The majority of people now support a cap on care costs, according to a new survey by the Just Group.
A survey carried out for finance specialist’s annual care report found that nearly three-fifths (58%) of overs 45s support the idea, which was originally put forward by the Dilnot Commission in 2011, which would limit the amount an individual has to pay for care before the state steps in.
The survey also found two-thirds (65%) of over 75s support the idea.
It comes after health minister Lord Bethell told the House of Lords last week that he could not commit to ‘a social care plan before the end of the year’.
The Just Group’s communications director Stephen Lowe said the figures demonstrate a growing realism about the cost of care among the public who firmly place responsibility for setting a clear policy at the government’s door.
‘Funding social care has been a perennial problem that’s dogged governments for decades now,’ said Mr Lowe.
‘Despite all the talk about solving the care crisis and delivering a sustainable policy the public has seen precious little progress in the last 20 years.
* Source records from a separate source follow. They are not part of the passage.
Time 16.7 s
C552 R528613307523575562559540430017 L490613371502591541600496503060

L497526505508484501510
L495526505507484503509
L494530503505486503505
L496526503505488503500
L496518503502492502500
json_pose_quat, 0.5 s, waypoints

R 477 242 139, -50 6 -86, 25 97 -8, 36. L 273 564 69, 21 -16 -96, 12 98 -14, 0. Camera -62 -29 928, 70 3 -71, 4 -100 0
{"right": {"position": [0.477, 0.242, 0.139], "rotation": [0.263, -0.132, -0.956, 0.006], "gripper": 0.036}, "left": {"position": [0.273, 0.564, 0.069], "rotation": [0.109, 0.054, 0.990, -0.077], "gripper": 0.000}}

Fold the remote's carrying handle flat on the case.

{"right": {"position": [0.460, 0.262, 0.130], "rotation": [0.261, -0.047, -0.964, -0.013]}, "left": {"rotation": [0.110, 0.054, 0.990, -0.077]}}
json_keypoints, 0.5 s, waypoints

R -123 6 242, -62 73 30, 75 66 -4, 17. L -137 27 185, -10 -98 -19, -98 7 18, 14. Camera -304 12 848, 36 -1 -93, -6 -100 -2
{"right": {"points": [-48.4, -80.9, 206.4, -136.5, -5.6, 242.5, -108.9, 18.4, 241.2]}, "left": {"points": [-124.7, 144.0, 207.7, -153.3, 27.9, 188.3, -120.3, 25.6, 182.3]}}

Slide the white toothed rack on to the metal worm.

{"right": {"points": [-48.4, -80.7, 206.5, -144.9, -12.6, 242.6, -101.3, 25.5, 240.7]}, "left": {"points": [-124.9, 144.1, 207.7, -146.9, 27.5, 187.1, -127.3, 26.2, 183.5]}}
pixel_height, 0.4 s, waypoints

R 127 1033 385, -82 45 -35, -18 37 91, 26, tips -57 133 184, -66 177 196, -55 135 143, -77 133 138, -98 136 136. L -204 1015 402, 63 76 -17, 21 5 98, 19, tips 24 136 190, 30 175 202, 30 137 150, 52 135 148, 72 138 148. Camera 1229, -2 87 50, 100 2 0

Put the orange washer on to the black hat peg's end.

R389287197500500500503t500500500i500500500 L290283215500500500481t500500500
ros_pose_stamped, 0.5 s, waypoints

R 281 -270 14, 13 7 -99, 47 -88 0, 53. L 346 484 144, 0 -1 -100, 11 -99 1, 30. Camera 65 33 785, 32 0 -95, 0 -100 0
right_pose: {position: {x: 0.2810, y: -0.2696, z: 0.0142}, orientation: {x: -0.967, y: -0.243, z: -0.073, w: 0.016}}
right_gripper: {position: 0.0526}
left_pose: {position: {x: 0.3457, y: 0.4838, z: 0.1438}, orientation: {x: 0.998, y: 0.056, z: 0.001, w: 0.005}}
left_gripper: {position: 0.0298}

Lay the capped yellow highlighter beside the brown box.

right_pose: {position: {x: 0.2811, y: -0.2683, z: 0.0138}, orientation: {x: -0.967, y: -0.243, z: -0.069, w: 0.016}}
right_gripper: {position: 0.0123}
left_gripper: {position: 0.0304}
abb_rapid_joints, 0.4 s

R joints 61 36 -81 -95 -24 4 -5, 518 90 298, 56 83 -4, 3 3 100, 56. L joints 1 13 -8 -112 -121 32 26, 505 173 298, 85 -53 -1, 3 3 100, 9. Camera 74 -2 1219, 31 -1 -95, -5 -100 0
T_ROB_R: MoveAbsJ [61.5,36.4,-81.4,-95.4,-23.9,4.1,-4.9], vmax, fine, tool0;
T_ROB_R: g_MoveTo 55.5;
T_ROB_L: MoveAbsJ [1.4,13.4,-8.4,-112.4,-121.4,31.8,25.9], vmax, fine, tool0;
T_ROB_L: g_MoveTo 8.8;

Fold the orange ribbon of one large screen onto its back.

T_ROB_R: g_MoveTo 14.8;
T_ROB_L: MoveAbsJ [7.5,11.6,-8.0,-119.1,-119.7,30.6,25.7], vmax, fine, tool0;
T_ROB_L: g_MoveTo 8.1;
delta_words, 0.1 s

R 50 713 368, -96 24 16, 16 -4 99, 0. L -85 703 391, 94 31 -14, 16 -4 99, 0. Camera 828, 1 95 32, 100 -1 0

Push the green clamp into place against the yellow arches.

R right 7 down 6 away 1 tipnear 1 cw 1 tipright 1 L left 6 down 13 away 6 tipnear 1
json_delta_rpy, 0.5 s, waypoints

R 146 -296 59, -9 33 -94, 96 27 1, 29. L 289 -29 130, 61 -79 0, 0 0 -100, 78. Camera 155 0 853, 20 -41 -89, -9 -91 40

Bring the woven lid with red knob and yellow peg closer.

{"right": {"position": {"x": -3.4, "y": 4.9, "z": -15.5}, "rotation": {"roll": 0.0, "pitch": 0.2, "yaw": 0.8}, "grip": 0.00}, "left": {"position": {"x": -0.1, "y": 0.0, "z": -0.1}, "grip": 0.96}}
This government doesn’t appear to be breaking the mould as yet another delay was quietly slipped out in the House of Lords last week,’ he added.
‘While the coronavirus pandemic has been the focus of attention for the prime minister and the secretary of state for health and social care, they cannot kick the can down the road for much longer.
‘These findings demonstrate that support for a model that shares cost between the individual and the state has reached its highest level since we started running the research in 2014. The public recognises they will have to make some contribution to the cost of care but they also want some certainty on how much that will be – and, quite rightly, are looking to the government to make that clear,’ said Mr Lowe.
‘But there’s little public confidence – even among Conservative voters – that the Prime Minister will fulfil his pledge to “fix” social care policy in this parliament.’
According to the Just Group survey, only 43% of people who voted Conservative in the last general election are confident the prime minister will produce a social care policy before the end of this parliament and only a third (35%) think he can put that social care policy into practice.
And just 3% of Labour and Liberal Democrat voters are confident in Mr Johnson’s ability to produce a policy, and 2% among both parties’ voter base believe he will implement it this parliament.